Слышу команды, движение строящихся, потом тяжелые мерные шаги. Рота Попова ушла. А я все продолжаю стоять у аптеки. Никак не могу отделаться от смутного дурного предчувствия.
— Киреев, вы здесь? — спрашиваю я, как бы очнувшись, заметив во тьме грузную фигуру фельдшера нашего батальона.
— Так точно! — отвечает он. Тогда, кроме Киреева, никто в батальоне не отвечал «так точно!» или «никак нет!»: в те времена такие ответы Красная Армия отвергала как наследие старой армии. А Киреев — старый солдат — никак не мог примириться, по его мнению, «с фамильярностью» красноармейцев с начальством. Он, пожалуй, не возражал бы, как служака старой армии, добавить к «так точно» и «вашбродие»... Он был опытным службистом.
— Этот дом — бывшая аптека здешнего ветеринарного пункта племхоза, — сказал я Кирееву. — Организуйте здесь медпункт нашего батальона.
— Слушаюсь! — откозырнул фельдшер.
— Степанов, где мы стоим? — спросил я, позабыв, что сам недавно, перед принятием решения, сориентировался и определил точку нашей стоянки.
— Рабочий поселок фабрики имени Ленина, дом племхоза.
— А что эта фабрика делает?
— Одеяла-покрывала...
— А, говоришь, одеяла-покрывала…
— Да, товарищ комбат...
— Ты знаешь, батальон наш был подобен короткому одеялу, которое потянешь на голову — ноги остаются открытыми, потянешь на ноги — голова остается открытой, а теперь он подобен одеялу, разорванному на три куска. Вот стою и не знаю, как сшить эти куски.
— Ничего, товарищ комбат...
— Нет, брат, раньше батальон в руках держал, сегодня худо — рассыпал и собрать не могу. Ты иди и позови обратно, приведи сюда Борисова и санитарку.
— Есть, товарищ комбат.
Степанов ушел.
Я остался один.
Филимонов не идет, Попов оторвался — чего же я жду во тьме рассвета? Пошел к бойцам роты Краева — боевая, поредевшая вторая рота нашего батальона. Она еще под Новлянском первой контратакой гнала немцев, не принявших вызова на рукопашный бой.

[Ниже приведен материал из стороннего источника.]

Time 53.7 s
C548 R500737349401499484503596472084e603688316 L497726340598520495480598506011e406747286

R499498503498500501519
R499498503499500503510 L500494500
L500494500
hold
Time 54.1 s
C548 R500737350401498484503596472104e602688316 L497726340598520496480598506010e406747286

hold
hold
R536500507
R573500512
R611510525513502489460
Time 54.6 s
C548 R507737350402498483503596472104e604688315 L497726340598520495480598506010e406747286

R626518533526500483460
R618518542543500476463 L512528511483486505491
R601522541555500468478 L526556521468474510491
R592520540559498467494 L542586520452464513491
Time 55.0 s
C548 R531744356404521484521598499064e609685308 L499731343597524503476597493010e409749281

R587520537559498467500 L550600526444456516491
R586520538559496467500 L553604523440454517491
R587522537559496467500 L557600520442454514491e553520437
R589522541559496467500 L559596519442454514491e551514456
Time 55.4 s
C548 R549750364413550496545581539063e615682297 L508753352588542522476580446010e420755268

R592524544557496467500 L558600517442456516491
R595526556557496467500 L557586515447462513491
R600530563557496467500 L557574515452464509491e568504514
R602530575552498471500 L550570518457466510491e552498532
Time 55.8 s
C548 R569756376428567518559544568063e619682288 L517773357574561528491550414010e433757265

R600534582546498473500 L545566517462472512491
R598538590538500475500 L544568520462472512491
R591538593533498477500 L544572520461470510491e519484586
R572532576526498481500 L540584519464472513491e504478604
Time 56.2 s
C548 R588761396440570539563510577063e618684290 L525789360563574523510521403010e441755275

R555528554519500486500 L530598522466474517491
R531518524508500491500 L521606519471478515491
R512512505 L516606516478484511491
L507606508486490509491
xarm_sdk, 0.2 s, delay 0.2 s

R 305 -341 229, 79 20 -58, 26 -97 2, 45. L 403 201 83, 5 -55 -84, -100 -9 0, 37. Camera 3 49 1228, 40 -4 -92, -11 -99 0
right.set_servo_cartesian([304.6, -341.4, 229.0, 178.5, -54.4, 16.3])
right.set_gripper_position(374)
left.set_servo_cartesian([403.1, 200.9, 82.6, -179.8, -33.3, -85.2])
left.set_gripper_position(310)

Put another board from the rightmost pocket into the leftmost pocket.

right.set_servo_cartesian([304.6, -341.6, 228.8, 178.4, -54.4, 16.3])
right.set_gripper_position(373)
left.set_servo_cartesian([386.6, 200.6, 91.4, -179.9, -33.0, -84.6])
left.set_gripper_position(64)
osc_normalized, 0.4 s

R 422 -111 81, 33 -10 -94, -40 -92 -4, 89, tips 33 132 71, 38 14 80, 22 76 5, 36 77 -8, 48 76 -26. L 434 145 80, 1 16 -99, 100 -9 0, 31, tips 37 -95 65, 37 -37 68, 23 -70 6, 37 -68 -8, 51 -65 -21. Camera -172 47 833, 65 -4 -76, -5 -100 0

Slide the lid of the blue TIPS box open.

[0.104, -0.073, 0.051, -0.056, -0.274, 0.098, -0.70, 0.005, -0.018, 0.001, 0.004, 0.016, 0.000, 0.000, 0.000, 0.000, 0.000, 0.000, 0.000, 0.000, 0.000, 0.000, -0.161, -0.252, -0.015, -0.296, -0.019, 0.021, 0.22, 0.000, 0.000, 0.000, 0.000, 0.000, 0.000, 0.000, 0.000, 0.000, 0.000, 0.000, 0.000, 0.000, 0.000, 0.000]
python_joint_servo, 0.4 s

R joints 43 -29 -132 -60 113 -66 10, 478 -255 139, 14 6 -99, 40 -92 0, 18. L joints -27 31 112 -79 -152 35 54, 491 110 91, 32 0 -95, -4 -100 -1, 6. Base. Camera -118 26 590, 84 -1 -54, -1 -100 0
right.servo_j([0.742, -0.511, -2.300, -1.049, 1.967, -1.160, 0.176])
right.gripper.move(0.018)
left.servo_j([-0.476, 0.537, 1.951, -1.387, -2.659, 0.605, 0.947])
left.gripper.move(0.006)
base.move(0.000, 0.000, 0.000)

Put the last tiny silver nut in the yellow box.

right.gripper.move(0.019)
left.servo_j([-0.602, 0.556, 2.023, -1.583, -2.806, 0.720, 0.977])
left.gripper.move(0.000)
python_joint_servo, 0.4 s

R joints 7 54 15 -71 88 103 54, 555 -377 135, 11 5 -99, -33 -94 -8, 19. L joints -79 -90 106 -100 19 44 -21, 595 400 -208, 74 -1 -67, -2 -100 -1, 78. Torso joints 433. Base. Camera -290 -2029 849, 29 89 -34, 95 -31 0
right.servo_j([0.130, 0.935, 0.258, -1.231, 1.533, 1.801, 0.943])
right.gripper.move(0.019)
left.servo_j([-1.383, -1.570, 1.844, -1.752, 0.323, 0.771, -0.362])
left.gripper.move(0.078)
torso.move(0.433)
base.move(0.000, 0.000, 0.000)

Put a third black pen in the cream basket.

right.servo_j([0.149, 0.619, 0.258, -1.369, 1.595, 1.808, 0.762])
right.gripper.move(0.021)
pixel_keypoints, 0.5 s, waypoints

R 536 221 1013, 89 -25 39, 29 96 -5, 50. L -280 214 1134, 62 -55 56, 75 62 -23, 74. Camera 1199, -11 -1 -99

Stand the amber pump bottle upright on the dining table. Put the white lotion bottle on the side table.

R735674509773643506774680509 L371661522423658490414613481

Бойцы сидели по гребешкам кювета, спиной к ветру. Ко мне подошел Краев.
— Промок?
— Так же, как и вы, товарищ комбат.
— Твои не распустят нюни?
— Нет. Потерпим, товарищ комбат...
Разговаривая так, мы с Краевым пошли мимо бойцов по дороге.
— Закуривай! — скомандовал я.
Бойцы жадно затянулись самокрутками, пряча их в рукава.
Мы с Краевым еще раз молча прошлись.
— Да, товарищ комбат, только до своих добрались...
— К теще на блины, думал, — с иронией прервал я Краева. — Нет, брат, на войне тому не бывать.